「惜しい! 見るのは全然普通で、別にエロいことしてるわけじゃなかったんだけど、終わってから個別もやってるよみたいの来てさ、よく聞いたらすげーよく出来たシステムなの。なんか女の子侮れないって思った」
「個別で脱いだりしてるんでしょ。でも俊そういうのでもいいじゃん、脱がなくても話しできたらいんでしょ? 女の子も喜ぶよそれなら」
ポッキーを1本俊に差し出すと、いい、という仕草をしたのでまた英美が食べる。
「それが!ちがうんだなこれが。個別で時間測ってるらしくてさ、何かしてとかちょっと脱いでとかだとお金取ってるらしいんだけど、それがお金じゃないんだわ」
「うん?」
「通販サイトとかスマホで使えるギフト券でちょうだいって感じだったんだよ。ギフト用に視聴者が購入して、そのコードを教えるとその子が買い物できるんだって。なんか前流行ったライン乗っ取りの仕組みみたいだった。でも払うとかの感覚じゃなくて、プレゼントって感じらしい。
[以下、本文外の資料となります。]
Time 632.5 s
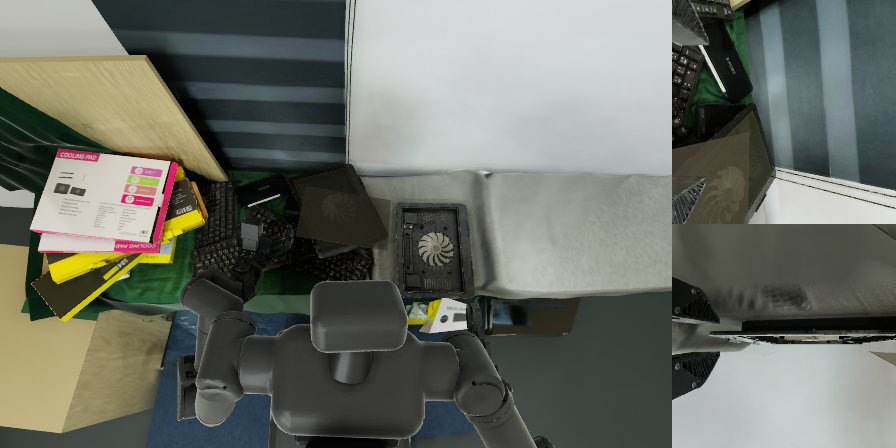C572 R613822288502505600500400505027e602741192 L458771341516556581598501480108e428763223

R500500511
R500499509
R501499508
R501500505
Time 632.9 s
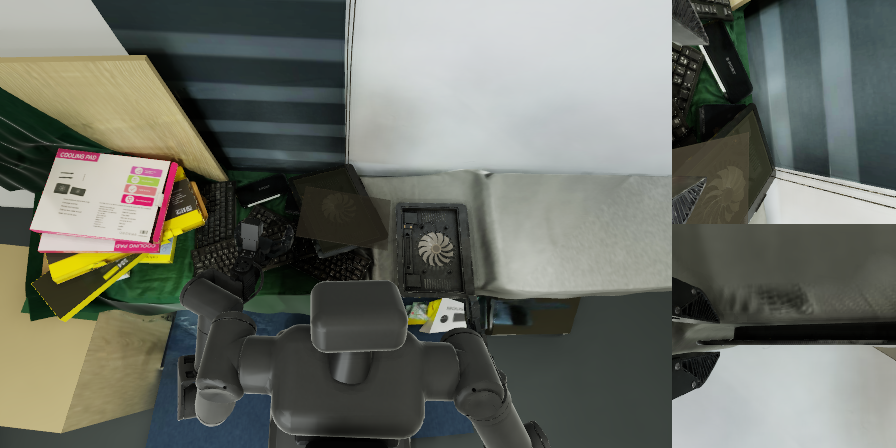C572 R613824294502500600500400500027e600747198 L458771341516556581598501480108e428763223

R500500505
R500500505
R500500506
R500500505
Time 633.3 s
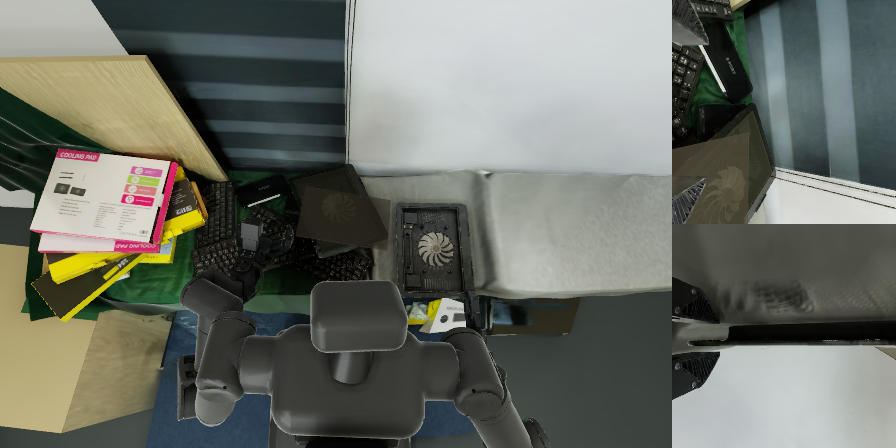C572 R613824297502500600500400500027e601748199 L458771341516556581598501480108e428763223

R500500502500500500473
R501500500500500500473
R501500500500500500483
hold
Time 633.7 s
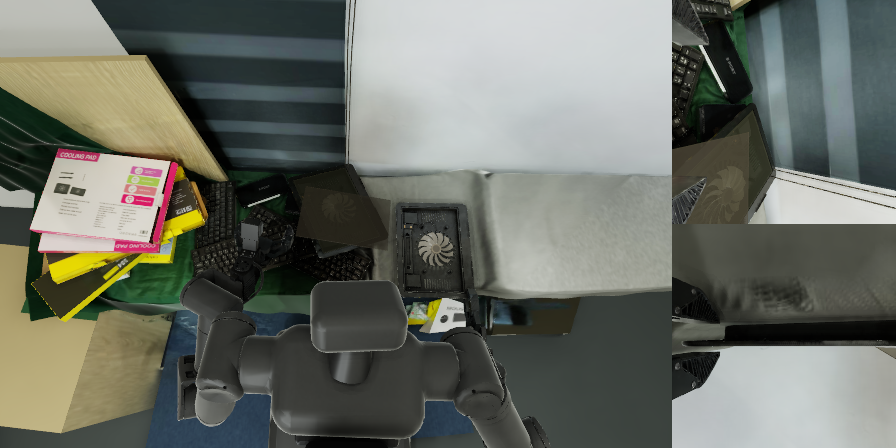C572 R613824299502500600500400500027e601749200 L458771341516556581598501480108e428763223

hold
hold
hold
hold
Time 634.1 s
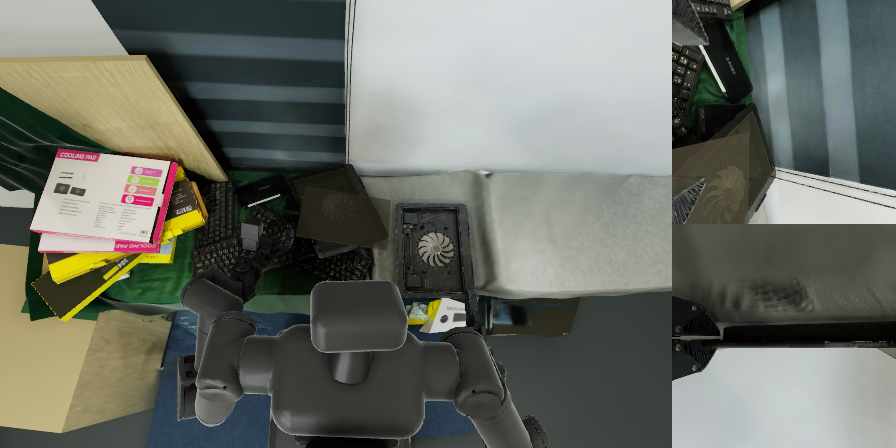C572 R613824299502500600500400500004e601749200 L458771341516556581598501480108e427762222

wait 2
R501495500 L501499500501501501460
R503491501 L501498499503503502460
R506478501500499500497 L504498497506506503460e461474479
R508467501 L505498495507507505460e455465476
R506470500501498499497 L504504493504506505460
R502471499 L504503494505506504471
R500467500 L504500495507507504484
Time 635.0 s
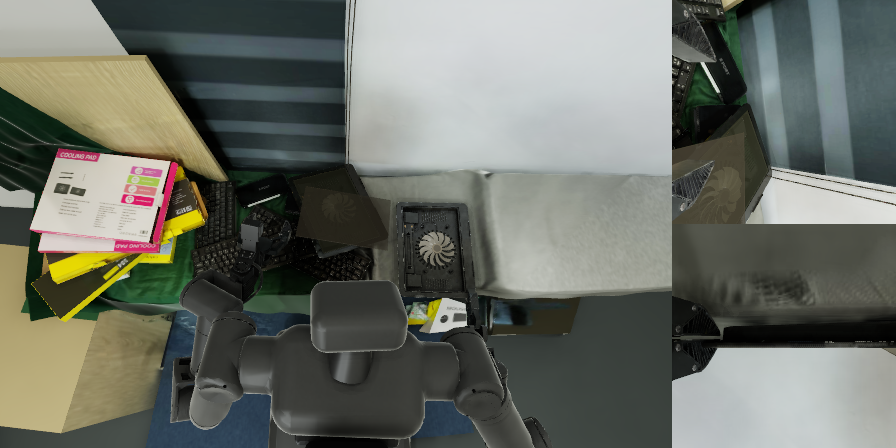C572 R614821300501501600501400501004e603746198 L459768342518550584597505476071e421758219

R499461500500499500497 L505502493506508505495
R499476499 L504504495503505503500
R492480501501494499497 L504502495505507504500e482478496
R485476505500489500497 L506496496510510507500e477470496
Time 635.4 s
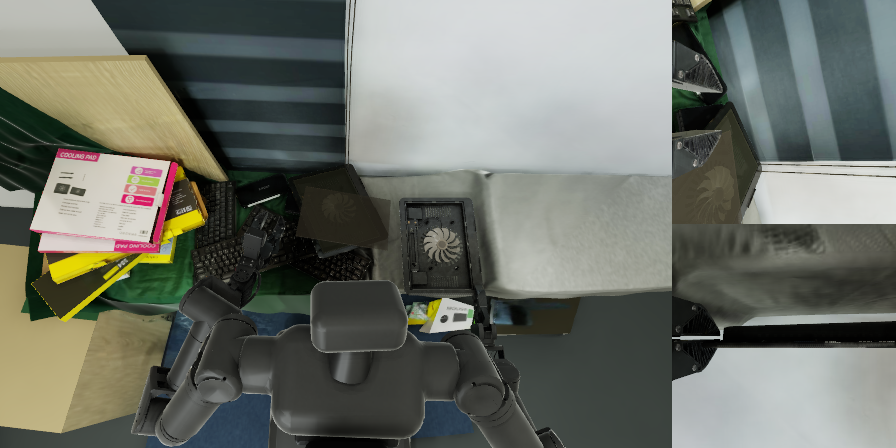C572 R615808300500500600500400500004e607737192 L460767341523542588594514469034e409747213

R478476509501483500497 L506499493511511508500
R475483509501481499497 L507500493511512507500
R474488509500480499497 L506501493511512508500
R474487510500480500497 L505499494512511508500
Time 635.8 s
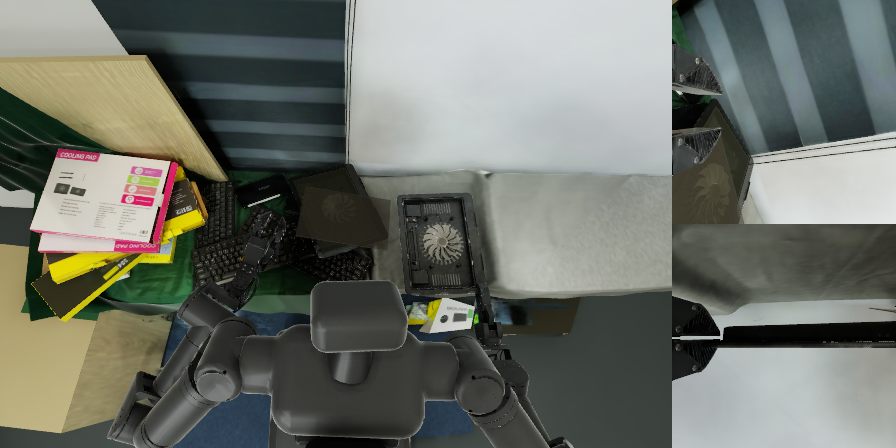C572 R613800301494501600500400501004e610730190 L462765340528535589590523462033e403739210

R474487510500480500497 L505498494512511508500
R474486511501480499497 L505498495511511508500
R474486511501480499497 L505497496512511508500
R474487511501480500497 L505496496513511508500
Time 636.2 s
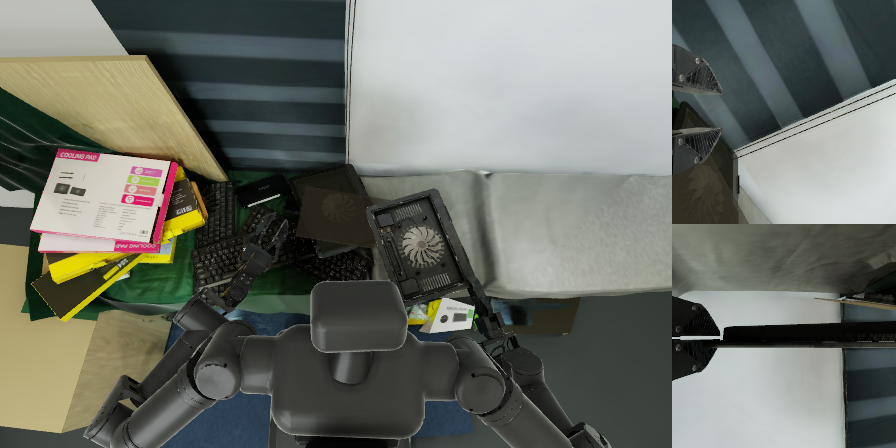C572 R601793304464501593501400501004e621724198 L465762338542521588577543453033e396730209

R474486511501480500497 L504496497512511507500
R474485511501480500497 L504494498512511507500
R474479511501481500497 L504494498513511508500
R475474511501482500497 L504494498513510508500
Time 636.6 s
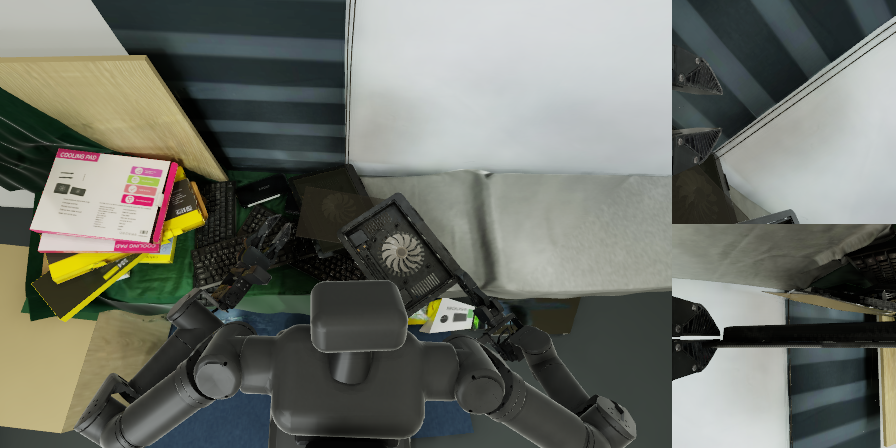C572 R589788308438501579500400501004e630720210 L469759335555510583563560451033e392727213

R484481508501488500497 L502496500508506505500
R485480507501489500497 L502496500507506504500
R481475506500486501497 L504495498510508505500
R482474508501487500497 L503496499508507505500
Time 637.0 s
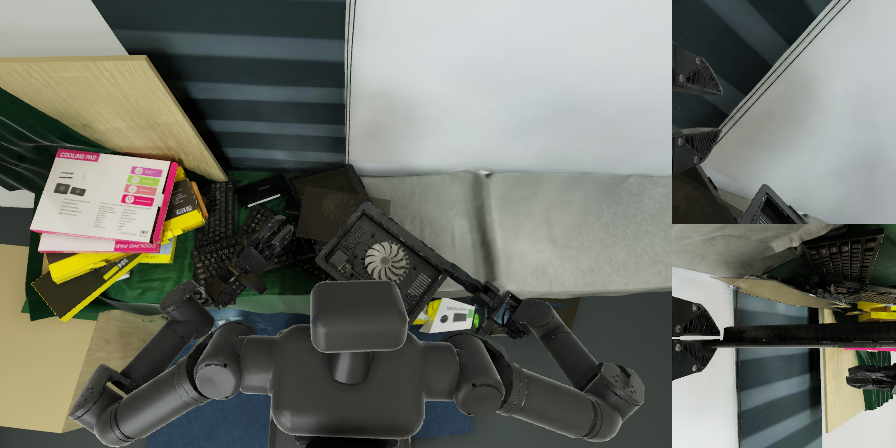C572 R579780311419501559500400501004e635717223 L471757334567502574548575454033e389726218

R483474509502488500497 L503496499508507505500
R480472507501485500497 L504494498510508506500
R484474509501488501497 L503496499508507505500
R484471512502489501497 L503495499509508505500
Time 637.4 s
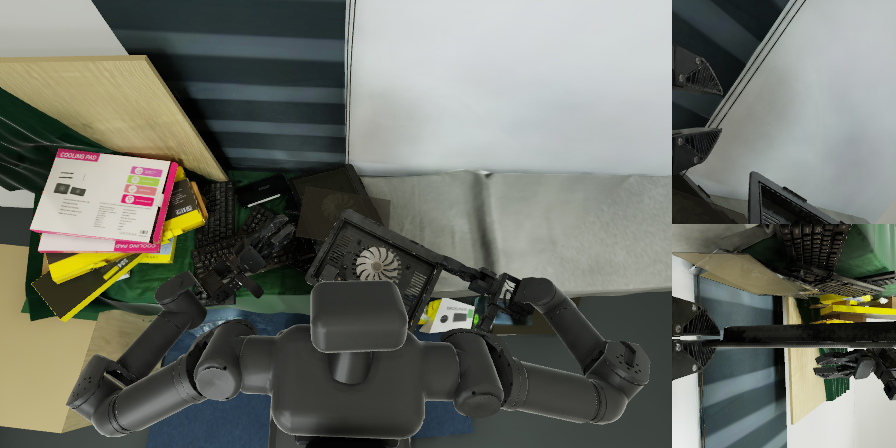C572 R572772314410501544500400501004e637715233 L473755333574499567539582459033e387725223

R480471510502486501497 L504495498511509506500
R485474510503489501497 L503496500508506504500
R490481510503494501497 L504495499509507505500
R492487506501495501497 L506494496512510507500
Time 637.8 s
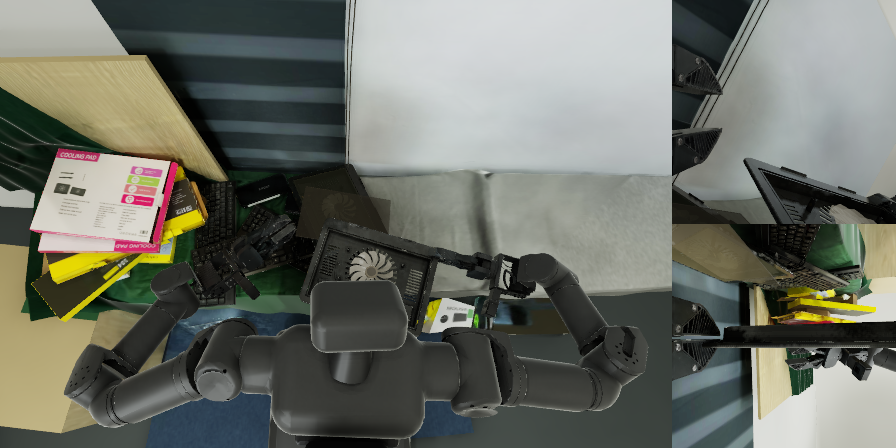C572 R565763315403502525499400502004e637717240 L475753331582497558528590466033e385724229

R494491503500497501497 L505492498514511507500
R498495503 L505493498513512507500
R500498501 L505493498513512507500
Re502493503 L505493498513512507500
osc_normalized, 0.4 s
すごいよく出来てて、こういうの思いつくのって絶対悪い大人だよなぁって思った」
「わっかんないよー、案外かわいい女の子が思いついて広まったのかも」
「えーだったら世の中の女の子って俺には怖すぎ」
弱すぎ、と英美はポッキーの袋をくしゃっとしてゴミ箱に入れた。
「俊くん、そう言いながらなんでここに来てお金払うのよ」
英美が言うと、俊は、なんで? という顔をした。
「会社でも家でも友達でも恋愛でもなく会えるってすごいと思うんだけど」
あー、と英美が天井を見ながら言うと、でしょ? と俊が子供みたいに楽しそうに笑った。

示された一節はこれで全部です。